What subscriber level for the read max kalshi tips

Frank Lantz's avatar

Why isn't this a good thing? Unlike speculation on the recursive, self-perpetuating fad-cycles of meme coins and (arguably) actual stocks, or raw dogging the pure vibes of the takes-for-likes attention economy of regular social media, these things at least ground out in actual verifiable concrete material world-events. Intuitively you would expect this to be a somewhat beneficial corrective to the delusional mania that powers the rest of the grift carnival.

Elizabeth's avatar

Because gambling is highly addictive and preys upon vulnerable people, and because turning civic engagement into something to bet on will further degrade our democracy. Can we start there?

Michael's avatar

Google was into prediction markets very early (or sort of contingent Silicon Valley cultural reasons). They ran them internally from about 2005-2007. It was just an experiment but there were and are true believers there (and at most of the other big tech companies). So it's a natural thing for them to do, they're not just suddenly hopping on the gambling bandwagon.

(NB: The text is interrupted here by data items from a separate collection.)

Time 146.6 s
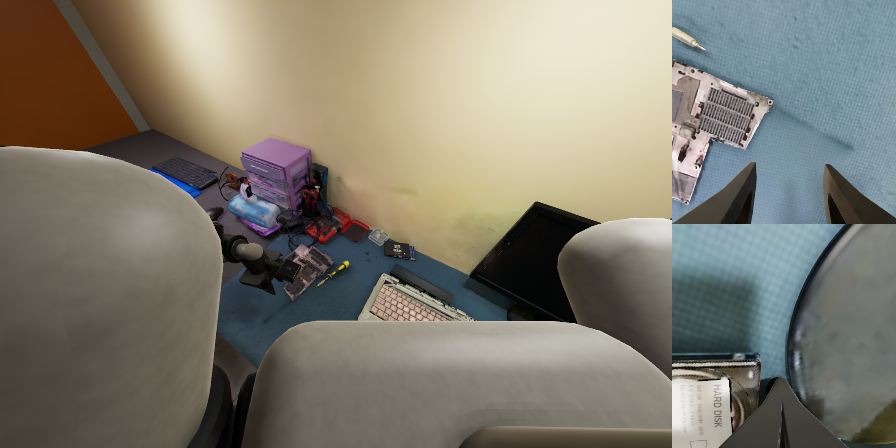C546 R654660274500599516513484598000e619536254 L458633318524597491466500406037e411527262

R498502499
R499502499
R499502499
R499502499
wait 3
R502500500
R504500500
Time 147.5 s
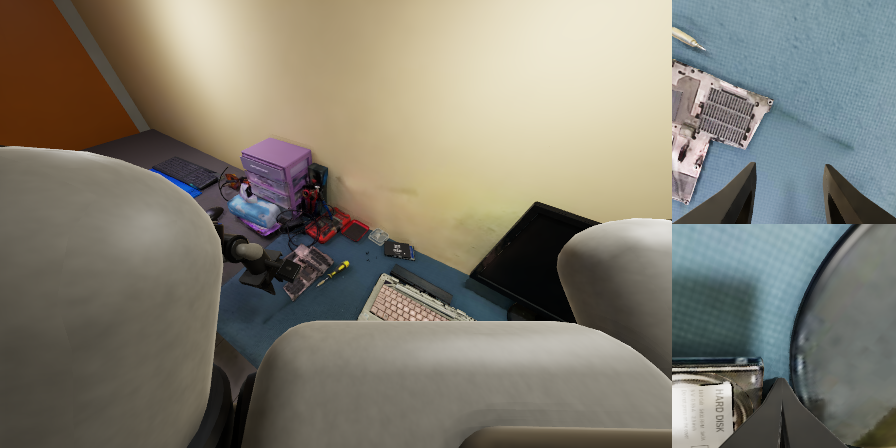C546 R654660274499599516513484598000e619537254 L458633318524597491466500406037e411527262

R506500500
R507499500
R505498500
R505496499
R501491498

https://www.stat.berkeley.edu/~aldous/157/Papers/GooglePredictionMarketPaper.pdf

That said I think the prediction market true believers haven't quite figured out how dumb the new base of market participants is. It's kind of depressing.

Alex Rollins Berg's avatar

“Suckerfication” may be the most accurate descriptor I’ve heard for the current economic landscape. So much is now a shell game rigged to extract value from consumers rather than provide it.

Kevin's avatar

I throw on Hannity about once a month for 15 minutes to see what is happening in that part of the world. Interestingly enough, the gold ads are still very much going strong. Collectible quarters that will be worth money are also big.

Aryeh Cohen-Wade's avatar

Twitter was kind of like a slot machine where you inserted a take and could either "win" favs and RTs or, in rare cases, be punished with job loss and social ostracism.

Godfrey Moase's avatar

I loved this material analysis of young men and prediction markets.

Mick Bransfield's avatar

Your direct mail footnote is misleading.

1) Direct mail fundraising is high revenue, low margin. There's no way around paying for postage and printing costs.

2) Prospect mailings always loses money. The objective is to find new donors. Hitting up existing donors - the "house file" mailings - is where profit is generated.